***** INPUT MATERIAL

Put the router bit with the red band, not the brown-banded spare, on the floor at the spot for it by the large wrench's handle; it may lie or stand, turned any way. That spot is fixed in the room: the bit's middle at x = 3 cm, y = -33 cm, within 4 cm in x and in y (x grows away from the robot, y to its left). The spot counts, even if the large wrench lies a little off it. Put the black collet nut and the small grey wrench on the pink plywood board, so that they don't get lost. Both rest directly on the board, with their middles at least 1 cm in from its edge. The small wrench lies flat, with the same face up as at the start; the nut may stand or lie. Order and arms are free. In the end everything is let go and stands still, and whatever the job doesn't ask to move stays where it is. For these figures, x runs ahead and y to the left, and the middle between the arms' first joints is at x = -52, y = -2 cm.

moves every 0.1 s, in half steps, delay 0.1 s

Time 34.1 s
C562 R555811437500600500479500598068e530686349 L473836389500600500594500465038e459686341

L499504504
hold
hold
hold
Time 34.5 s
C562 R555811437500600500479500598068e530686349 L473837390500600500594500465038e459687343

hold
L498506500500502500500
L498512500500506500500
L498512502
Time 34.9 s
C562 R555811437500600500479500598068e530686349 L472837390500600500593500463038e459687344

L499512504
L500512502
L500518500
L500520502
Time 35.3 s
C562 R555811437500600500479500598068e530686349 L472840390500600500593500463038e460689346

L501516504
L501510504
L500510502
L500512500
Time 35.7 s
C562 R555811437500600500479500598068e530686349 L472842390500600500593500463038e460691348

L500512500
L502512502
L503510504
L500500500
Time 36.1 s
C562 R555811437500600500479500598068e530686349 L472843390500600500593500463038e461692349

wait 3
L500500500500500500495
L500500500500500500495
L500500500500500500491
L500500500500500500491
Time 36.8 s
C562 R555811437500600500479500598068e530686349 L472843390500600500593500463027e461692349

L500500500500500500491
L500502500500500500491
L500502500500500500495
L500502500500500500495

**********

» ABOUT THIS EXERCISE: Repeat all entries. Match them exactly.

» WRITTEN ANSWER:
Put the router bit with the red band, not the brown-banded spare, on the floor at the spot for it by the large wrench's handle; it may lie or stand, turned any way. That spot is fixed in the room: the bit's middle at x = 3 cm, y = -33 cm, within 4 cm in x and in y (x grows away from the robot, y to its left). The spot counts, even if the large wrench lies a little off it. Put the black collet nut and the small grey wrench on the pink plywood board, so that they don't get lost. Both rest directly on the board, with their middles at least 1 cm in from its edge. The small wrench lies flat, with the same face up as at the start; the nut may stand or lie. Order and arms are free. In the end everything is let go and stands still, and whatever the job doesn't ask to move stays where it is. For these figures, x runs ahead and y to the left, and the middle between the arms' first joints is at x = -52, y = -2 cm.

moves every 0.1 s, in half steps, delay 0.1 s

Time 34.1 s
C562 R555811437500600500479500598068e530686349 L473836389500600500594500465038e459686341

L499504504
hold
hold
hold
Time 34.5 s
C562 R555811437500600500479500598068e530686349 L473837390500600500594500465038e459687343

hold
L498506500500502500500
L498512500500506500500
L498512502
Time 34.9 s
C562 R555811437500600500479500598068e530686349 L472837390500600500593500463038e459687344

L499512504
L500512502
L500518500
L500520502
Time 35.3 s
C562 R555811437500600500479500598068e530686349 L472840390500600500593500463038e460689346

L501516504
L501510504
L500510502
L500512500
Time 35.7 s
C562 R555811437500600500479500598068e530686349 L472842390500600500593500463038e460691348

L500512500
L502512502
L503510504
L500500500
Time 36.1 s
C562 R555811437500600500479500598068e530686349 L472843390500600500593500463038e461692349

wait 3
L500500500500500500495
L500500500500500500495
L500500500500500500491
L500500500500500500491
Time 36.8 s
C562 R555811437500600500479500598068e530686349 L472843390500600500593500463027e461692349

L500500500500500500491
L500502500500500500491
L500502500500500500495
L500502500500500500495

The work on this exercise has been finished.